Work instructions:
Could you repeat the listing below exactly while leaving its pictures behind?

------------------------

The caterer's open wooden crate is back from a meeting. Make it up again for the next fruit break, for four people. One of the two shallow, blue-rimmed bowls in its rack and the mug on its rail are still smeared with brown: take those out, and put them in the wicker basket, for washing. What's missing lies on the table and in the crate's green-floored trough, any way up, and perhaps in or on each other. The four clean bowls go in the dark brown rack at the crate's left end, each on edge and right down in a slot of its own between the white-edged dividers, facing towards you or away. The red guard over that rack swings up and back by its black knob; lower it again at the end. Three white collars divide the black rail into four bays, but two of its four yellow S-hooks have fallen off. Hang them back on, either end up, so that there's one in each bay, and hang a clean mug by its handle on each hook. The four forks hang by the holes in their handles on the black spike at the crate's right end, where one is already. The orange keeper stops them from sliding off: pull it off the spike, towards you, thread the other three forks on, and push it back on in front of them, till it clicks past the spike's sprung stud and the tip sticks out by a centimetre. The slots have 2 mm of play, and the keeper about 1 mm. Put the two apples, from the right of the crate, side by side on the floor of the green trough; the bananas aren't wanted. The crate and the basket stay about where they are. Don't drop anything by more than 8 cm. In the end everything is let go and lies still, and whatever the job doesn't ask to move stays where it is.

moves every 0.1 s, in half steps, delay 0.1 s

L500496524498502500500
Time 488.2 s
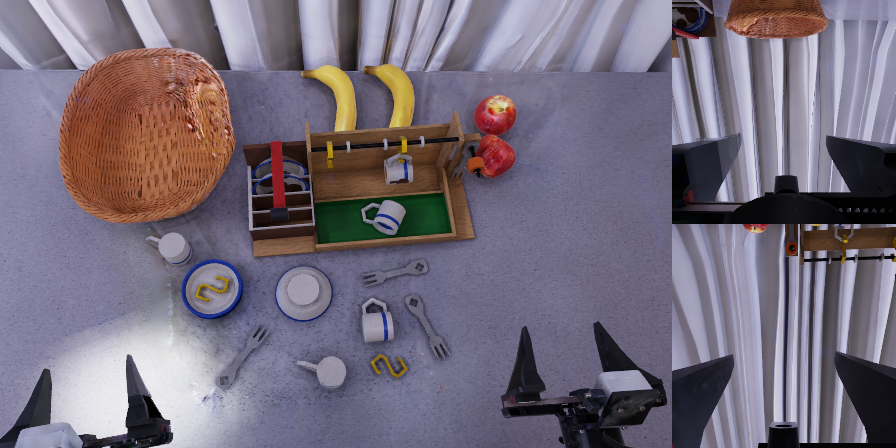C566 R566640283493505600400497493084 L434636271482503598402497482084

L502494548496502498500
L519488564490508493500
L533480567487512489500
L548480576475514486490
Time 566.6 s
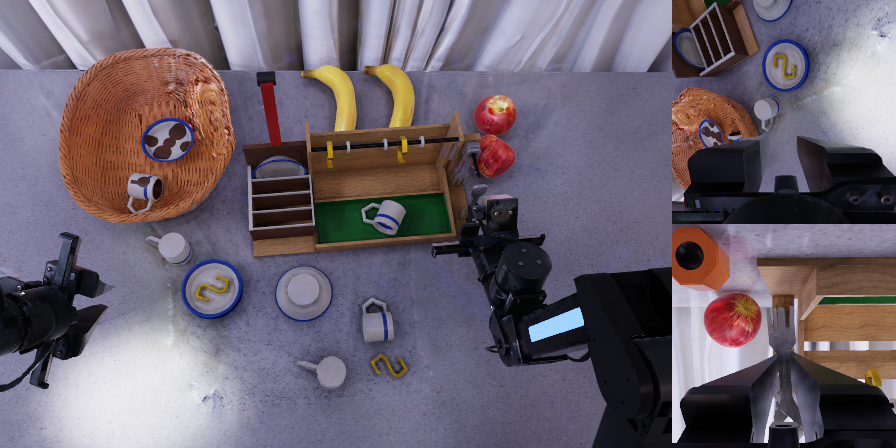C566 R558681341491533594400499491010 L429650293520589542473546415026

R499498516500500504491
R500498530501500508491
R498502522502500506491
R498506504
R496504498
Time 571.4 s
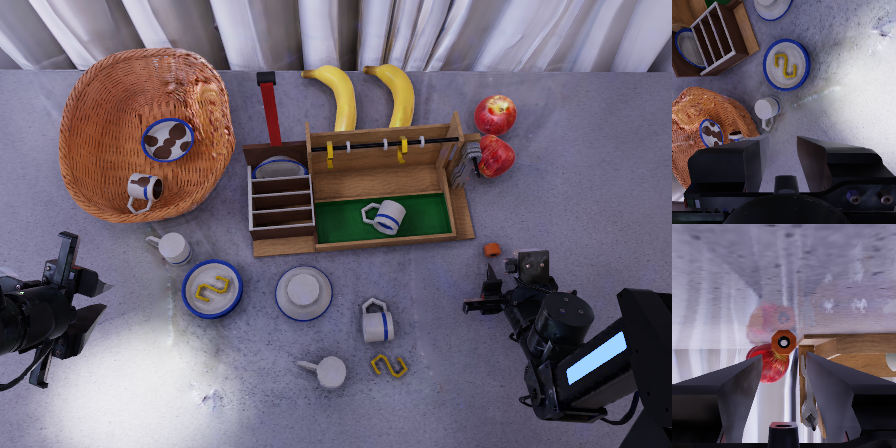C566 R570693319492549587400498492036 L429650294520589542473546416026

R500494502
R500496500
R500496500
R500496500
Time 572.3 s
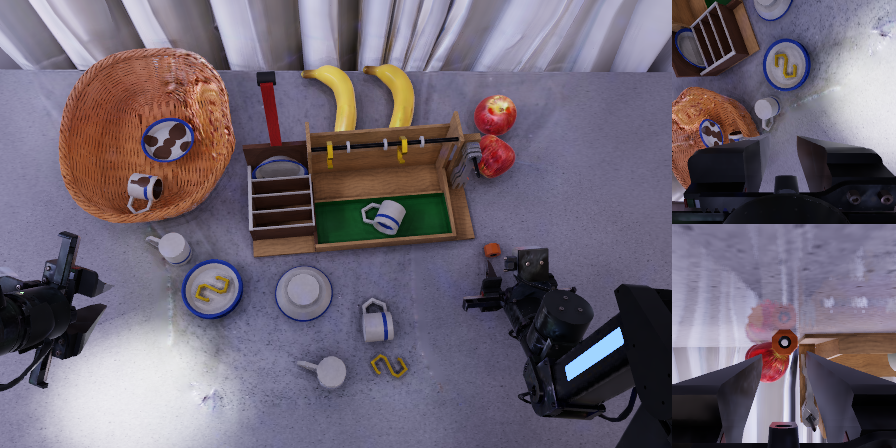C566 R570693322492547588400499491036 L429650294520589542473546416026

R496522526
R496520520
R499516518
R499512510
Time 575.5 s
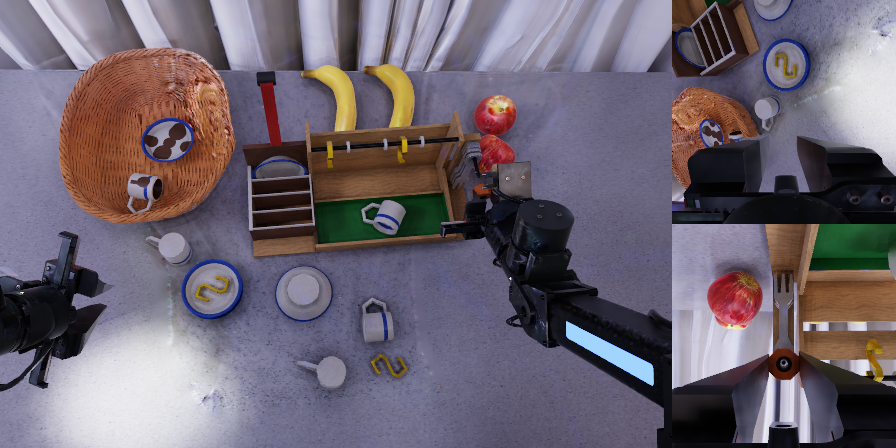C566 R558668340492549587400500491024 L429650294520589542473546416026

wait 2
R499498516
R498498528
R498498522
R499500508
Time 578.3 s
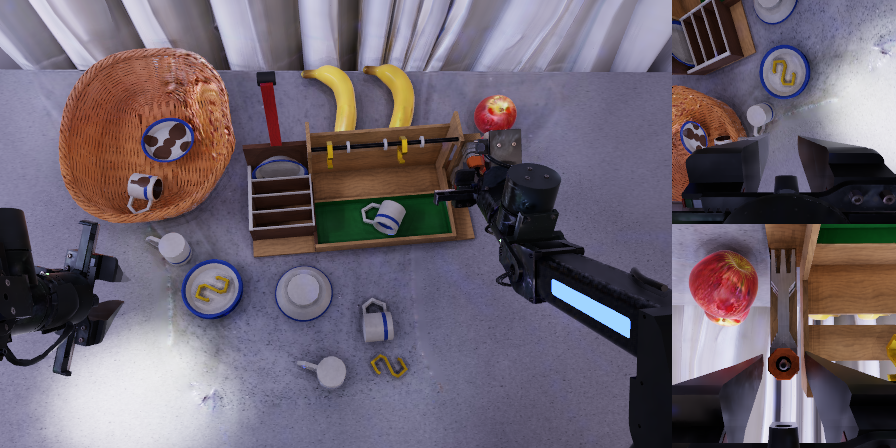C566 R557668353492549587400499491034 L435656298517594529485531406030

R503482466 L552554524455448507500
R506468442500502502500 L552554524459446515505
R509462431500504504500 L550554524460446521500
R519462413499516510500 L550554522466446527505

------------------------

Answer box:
The caterer's open wooden crate is back from a meeting. Make it up again for the next fruit break, for four people. One of the two shallow, blue-rimmed bowls in its rack and the mug on its rail are still smeared with brown: take those out, and put them in the wicker basket, for washing. What's missing lies on the table and in the crate's green-floored trough, any way up, and perhaps in or on each other. The four clean bowls go in the dark brown rack at the crate's left end, each on edge and right down in a slot of its own between the white-edged dividers, facing towards you or away. The red guard over that rack swings up and back by its black knob; lower it again at the end. Three white collars divide the black rail into four bays, but two of its four yellow S-hooks have fallen off. Hang them back on, either end up, so that there's one in each bay, and hang a clean mug by its handle on each hook. The four forks hang by the holes in their handles on the black spike at the crate's right end, where one is already. The orange keeper stops them from sliding off: pull it off the spike, towards you, thread the other three forks on, and push it back on in front of them, till it clicks past the spike's sprung stud and the tip sticks out by a centimetre. The slots have 2 mm of play, and the keeper about 1 mm. Put the two apples, from the right of the crate, side by side on the floor of the green trough; the bananas aren't wanted. The crate and the basket stay about where they are. Don't drop anything by more than 8 cm. In the end everything is let go and lies still, and whatever the job doesn't ask to move stays where it is.

moves every 0.1 s, in half steps, delay 0.1 s

L500496524498502500500
Time 488.2 s
C566 R566640283493505600400497493084 L434636271482503598402497482084

L502494548496502498500
L519488564490508493500
L533480567487512489500
L548480576475514486490
Time 566.6 s
C566 R558681341491533594400499491010 L429650293520589542473546415026

R499498516500500504491
R500498530501500508491
R498502522502500506491
R498506504
R496504498
Time 571.4 s
C566 R570693319492549587400498492036 L429650294520589542473546416026

R500494502
R500496500
R500496500
R500496500
Time 572.3 s
C566 R570693322492547588400499491036 L429650294520589542473546416026

R496522526
R496520520
R499516518
R499512510
Time 575.5 s
C566 R558668340492549587400500491024 L429650294520589542473546416026

wait 2
R499498516
R498498528
R498498522
R499500508
Time 578.3 s
C566 R557668353492549587400499491034 L435656298517594529485531406030

R503482466 L552554524455448507500
R506468442500502502500 L552554524459446515505
R509462431500504504500 L550554524460446521500
R519462413499516510500 L550554522466446527505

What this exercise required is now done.